Rechtsprechung / Verwaltungsgericht Potsdam / 2024
Verwaltungsgericht Potsdam Beschluss vom 12.02.2024 – VG 3 L 75/24
3. Kammer · ECLI:DE:VGPOTSD:2024:0212.3L75.24.00
Tenor§
1. Der Antrag wird abgelehnt.
Der Antragsteller trägt die Kosten des Verfahrens.

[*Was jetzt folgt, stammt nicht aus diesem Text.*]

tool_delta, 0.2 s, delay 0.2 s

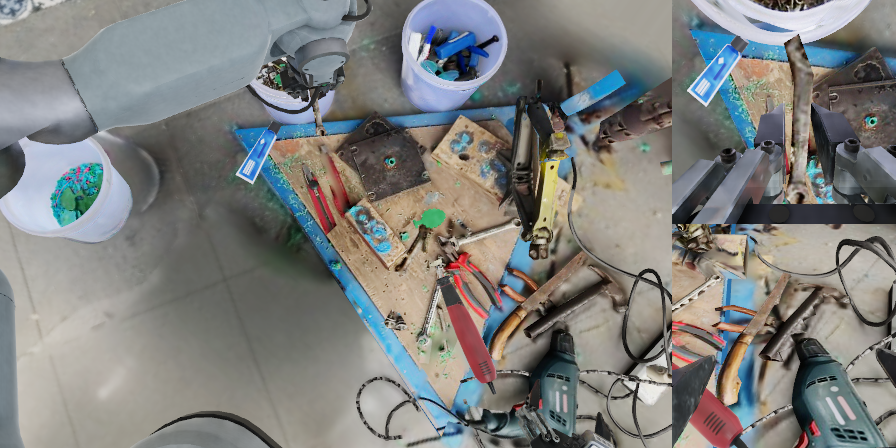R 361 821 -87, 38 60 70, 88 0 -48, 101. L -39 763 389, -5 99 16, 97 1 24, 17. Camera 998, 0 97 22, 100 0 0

2. Der Streitwert wird auf 2.500 Euro festgesetzt.
Gründe§
1. Der wörtliche Antrag des Antragstellers,
dem Antragsgegner im Wege der einstweiligen Anordnung nach § 123 VwGO aufzugeben, es bei Vermeidung eines Ordnungsgeldes bis zu 250.000 Euro zu unterlassen, Maßnahmen zur Verhinderung der Einreise oder zur Abschiebung zu ergreifen,
hat keinen Erfolg.
a) Der Antrag auf Erlass einer einstweiligen Anordnung gemäß § 123 Abs. 1 VwGO ist mangels Rechtsschutzbedürfnisses unzulässig. Der Antragsteller möchte unter Berücksichtigung seines Gesamtvorbringens nach §§ 88, 122 Abs. 1 VwGO sichergestellt wissen, dass er zukünftig in das Bundesgebiet einreisen und sich dort aufhalten darf. Dass der Antragsgegner gegen ihn ein Einreiseverbot (bereits) erlassen hat, ist nach den verfügbaren Erkenntnissen nicht ersichtlich. Zwar verweist der Antragsteller auf einen Pressebericht des Tagesspiegels vom 27. Januar 2024, wonach der Tagesspiegel „aus dem Bundesinnenministerium“ erfahren habe, dass gegen den Antragsteller ein Einreiseverbot verhängt worden sei. Dass dies aber nicht zutreffen kann, zeigen das an ihn adressierte Schreiben des Bundesinnenministeriums vom 29. Januar 2024 und der Schriftsatz des Antragsgegners vom 2. Februar 2024, in denen ausdrücklich Gegenteiliges mitgeteilt wird. Insbesondere aber bestätigt der Umstand, dass der Antragsteller am 29. Januar 2024 in das Bundesgebiet einreisen konnte, dass es sich bei dem Pressebericht des Tagesspiegels insoweit um eine Falschinformation handeln muss.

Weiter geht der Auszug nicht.